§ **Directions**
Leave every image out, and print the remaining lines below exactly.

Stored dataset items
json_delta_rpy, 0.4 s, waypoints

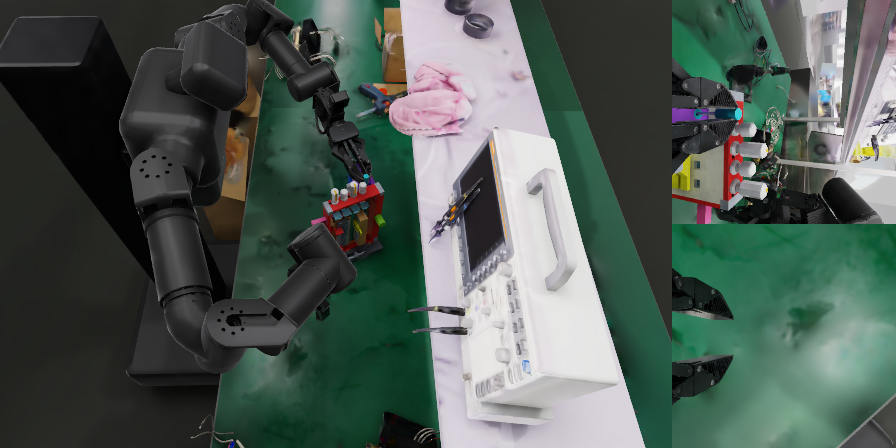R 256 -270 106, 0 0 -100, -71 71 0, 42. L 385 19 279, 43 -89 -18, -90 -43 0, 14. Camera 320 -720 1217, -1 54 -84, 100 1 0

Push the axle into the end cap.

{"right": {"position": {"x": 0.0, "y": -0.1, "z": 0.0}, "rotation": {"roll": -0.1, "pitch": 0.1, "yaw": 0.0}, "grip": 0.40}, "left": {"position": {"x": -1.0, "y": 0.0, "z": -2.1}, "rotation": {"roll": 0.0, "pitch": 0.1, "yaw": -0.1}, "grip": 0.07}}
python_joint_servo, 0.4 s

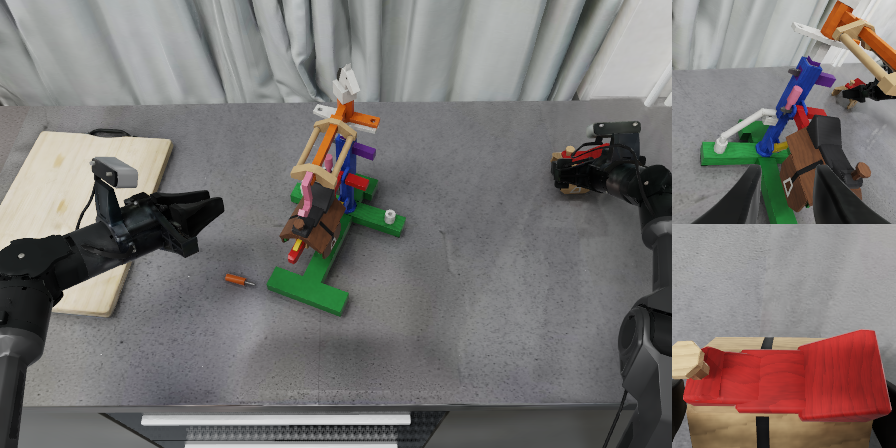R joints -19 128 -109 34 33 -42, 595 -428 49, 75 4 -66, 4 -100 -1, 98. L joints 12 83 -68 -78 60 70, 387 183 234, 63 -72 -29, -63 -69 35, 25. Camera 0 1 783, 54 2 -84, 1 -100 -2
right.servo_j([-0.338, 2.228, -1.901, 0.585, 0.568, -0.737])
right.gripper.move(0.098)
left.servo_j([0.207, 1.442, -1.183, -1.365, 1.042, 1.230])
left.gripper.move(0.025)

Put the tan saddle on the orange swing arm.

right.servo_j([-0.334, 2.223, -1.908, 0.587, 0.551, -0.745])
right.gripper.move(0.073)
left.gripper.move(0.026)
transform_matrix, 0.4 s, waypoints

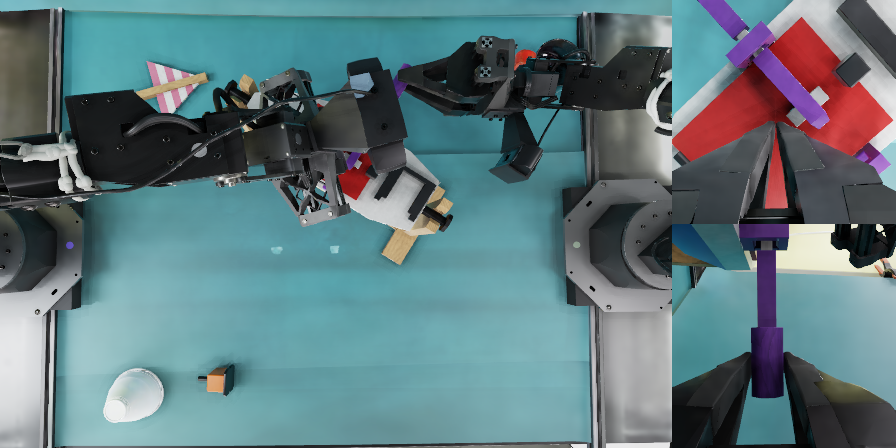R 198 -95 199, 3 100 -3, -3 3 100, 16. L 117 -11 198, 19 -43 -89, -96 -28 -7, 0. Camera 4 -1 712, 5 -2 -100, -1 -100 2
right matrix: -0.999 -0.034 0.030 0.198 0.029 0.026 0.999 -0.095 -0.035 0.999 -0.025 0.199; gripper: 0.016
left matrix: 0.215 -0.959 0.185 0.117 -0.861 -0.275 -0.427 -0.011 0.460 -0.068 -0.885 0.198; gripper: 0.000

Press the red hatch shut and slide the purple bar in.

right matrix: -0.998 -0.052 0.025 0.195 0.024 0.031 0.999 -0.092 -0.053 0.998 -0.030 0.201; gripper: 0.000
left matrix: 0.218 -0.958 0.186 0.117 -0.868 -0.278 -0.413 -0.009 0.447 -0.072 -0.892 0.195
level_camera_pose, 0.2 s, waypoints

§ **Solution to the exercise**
json_delta_rpy, 0.4 s, waypoints

R 256 -270 106, 0 0 -100, -71 71 0, 42. L 385 19 279, 43 -89 -18, -90 -43 0, 14. Camera 320 -720 1217, -1 54 -84, 100 1 0

Push the axle into the end cap.

{"right": {"position": {"x": 0.0, "y": -0.1, "z": 0.0}, "rotation": {"roll": -0.1, "pitch": 0.1, "yaw": 0.0}, "grip": 0.40}, "left": {"position": {"x": -1.0, "y": 0.0, "z": -2.1}, "rotation": {"roll": 0.0, "pitch": 0.1, "yaw": -0.1}, "grip": 0.07}}
python_joint_servo, 0.4 s

R joints -19 128 -109 34 33 -42, 595 -428 49, 75 4 -66, 4 -100 -1, 98. L joints 12 83 -68 -78 60 70, 387 183 234, 63 -72 -29, -63 -69 35, 25. Camera 0 1 783, 54 2 -84, 1 -100 -2
right.servo_j([-0.338, 2.228, -1.901, 0.585, 0.568, -0.737])
right.gripper.move(0.098)
left.servo_j([0.207, 1.442, -1.183, -1.365, 1.042, 1.230])
left.gripper.move(0.025)

Put the tan saddle on the orange swing arm.

right.servo_j([-0.334, 2.223, -1.908, 0.587, 0.551, -0.745])
right.gripper.move(0.073)
left.gripper.move(0.026)
transform_matrix, 0.4 s, waypoints

R 198 -95 199, 3 100 -3, -3 3 100, 16. L 117 -11 198, 19 -43 -89, -96 -28 -7, 0. Camera 4 -1 712, 5 -2 -100, -1 -100 2
right matrix: -0.999 -0.034 0.030 0.198 0.029 0.026 0.999 -0.095 -0.035 0.999 -0.025 0.199; gripper: 0.016
left matrix: 0.215 -0.959 0.185 0.117 -0.861 -0.275 -0.427 -0.011 0.460 -0.068 -0.885 0.198; gripper: 0.000

Press the red hatch shut and slide the purple bar in.

right matrix: -0.998 -0.052 0.025 0.195 0.024 0.031 0.999 -0.092 -0.053 0.998 -0.030 0.201; gripper: 0.000
left matrix: 0.218 -0.958 0.186 0.117 -0.868 -0.278 -0.413 -0.009 0.447 -0.072 -0.892 0.195
level_camera_pose, 0.2 s, waypoints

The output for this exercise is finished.